The curious lack of impact
The interesting aspect of the Vietnamese colonial period is not its effect upon the country, but its lack of cultural impact. The French were in Vietnam for almost a century, but apart from the buildings, the railway and the ubiquitous baguettes on sale everywhere in the cities, there are few obvious traces of their presence. Whereas the French influence on the culture of other former French colonies in Africa and elsewhere is immediately obvious to visitors, in Vietnam there is little to suggest they were ever here.

This is probably due in part to the behaviour of the colonialists: minor civil servants and business people in France, but living a life of opulence and self indulgence in Vietnam. Insulated from the exploitation and degradation of the Vietnamese people, apart from a small army of domestics to manage the chores and prostitutes to provide entertainment for the male administrators and the French army, the colonialists lived a carefree and gracious lifestyle.

Education for Vietnamese people was minimal, and health provision non-existent. Opium addiction was encouraged, and proved a lucrative enterprise. In such circumstances, cultural transfer was unlikely.
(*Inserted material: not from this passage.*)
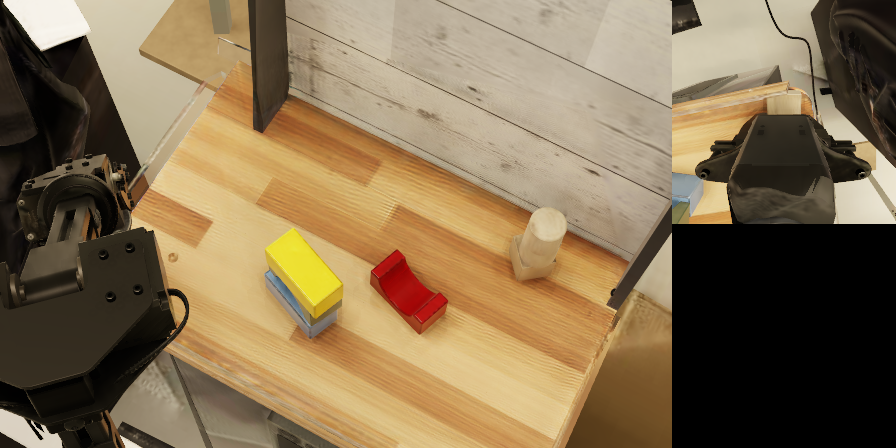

The Chinese sought to Sinicise the Vietnamese during their occupation, albeit unsuccessfully. Nevertheless, the impact upon Vietnamese culture, religious beliefs and social behaviour was profound: probably the most significant factor in the country’s development thereafter. The French, motivated by gain, did little more than strip the country of its natural resources.

The French legacy
Surprisingly, after the victory at Dien Bien Phu, there was little spontaneous backlash against the tangible mementos of French domination. Cities, towns, streets and municipal buildings were re-named, statues and monuments removed, but there was no attempt to destroy the most obvious symbols of colonialism, the many pseudo-French public buildings, chateaus and hill stations. The new Vietnamese authorities either made use of them for mundane purposes, or left them to rot. Whether this policy was by design or default, the result was that many are still standing. As Vietnam opens up to the world, the French architectural heritage is enjoying a new renaissance as one of the country’s tourist attractions.